What is one basic tactic an enterprise salesperson can apply knowing this? Since executives live primarily in the future, our questions and value proposition when speaking to those “above the line” should be framed towards illustrating the impact of implementing a solution company-wide and years forward. Middle managers, on the other hand, live primarily in the present, so our questions and value proposition when speaking to those “below the line” should address the more immediate effect on their daily routines, specific roles, departments, and shorter term targets.

Selling Is Hard. Buying Is Harder.

As the focus on sales enablement grows ever stronger, Garin Hess proposes the true key to victory in a complex sale resides in buyer enablement. Said differently, the primary lesson for enterprise sellers is to realize our success or failure will often come down to our ability to effectively coach our champions through their own internal buying process.

A powerful tactic from Garin is to assist our champion in proactively involving their necessary stakeholders, i.e. those who inevitably enter towards the end of the buying journey, often halting our momentum and extending our sale cycle. So how can we achieve this? Once we have buy in and the sale is qualified we should enable our champion by sharing a list of stakeholder personas (Marketing, finance, legal, etc.) we know typically need to be involved from our own past experience as sellers. Further, asking the prospect who in their company occupies these seats and what might cause them to veto making a change. The role of the seller emphasized here by Garin is a highly confident leader, with tone of experienced guide.

Mega Deal Secrets

The primary message from Jamal: astronomical success in enterprise selling is best achieved through creating transformational mega deals 10x-20x the typical average.

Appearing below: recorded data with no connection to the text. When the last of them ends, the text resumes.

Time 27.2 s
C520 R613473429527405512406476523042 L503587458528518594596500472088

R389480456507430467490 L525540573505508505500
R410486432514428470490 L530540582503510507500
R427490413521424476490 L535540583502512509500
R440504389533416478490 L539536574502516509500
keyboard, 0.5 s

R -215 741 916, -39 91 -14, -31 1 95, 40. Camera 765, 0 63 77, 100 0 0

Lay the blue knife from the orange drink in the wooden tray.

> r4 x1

A pillar of Jamal’s process for closing staggeringly large contracts is a technique he calls “executive whispering”. This involves gaining early participation from our own internal c-suite, and that of our prospect. Why is this so important? It’s all too easy to spin our wheels working our way up from the bottom of an organization, spending copious amounts of time with people who have neither the motivation nor power to make transformational mega deals happen.

Luckily, there is a better way. First, leverage our own executive sponsor to secure a meeting with the executive counterpart we are targeting, as they are more likely to engage with someone who is on their same level. Second, present them a “C-level insight” demonstrating a unique understanding of whatever challenge is most preventing them from achieving their top strategic initiative. While it is from here we still must establish a proof of concept around our value proposition, battle with procurement, and negotiate the final sale, mastering “executive whispering” is our linchpin for making mega deals happen.

Conclusion

While previous classics like “The Challenger Sale” have long provided assistance to those embarking on new enterprise opportunities it is encouraging to see many refreshing perspectives on complex B2B selling.

If there exists a core theme among them I believe it is as follows: to master the modern enterprise sale is to master the skill of managing executive participation early in the sales process, versus waiting or hoping for our executive savior to come.

These three resources provide generously in helping to develop this crucial ability and many others. If you are an enterprise salesperson, or even an aspiring one, I can’t recommend them highly enough.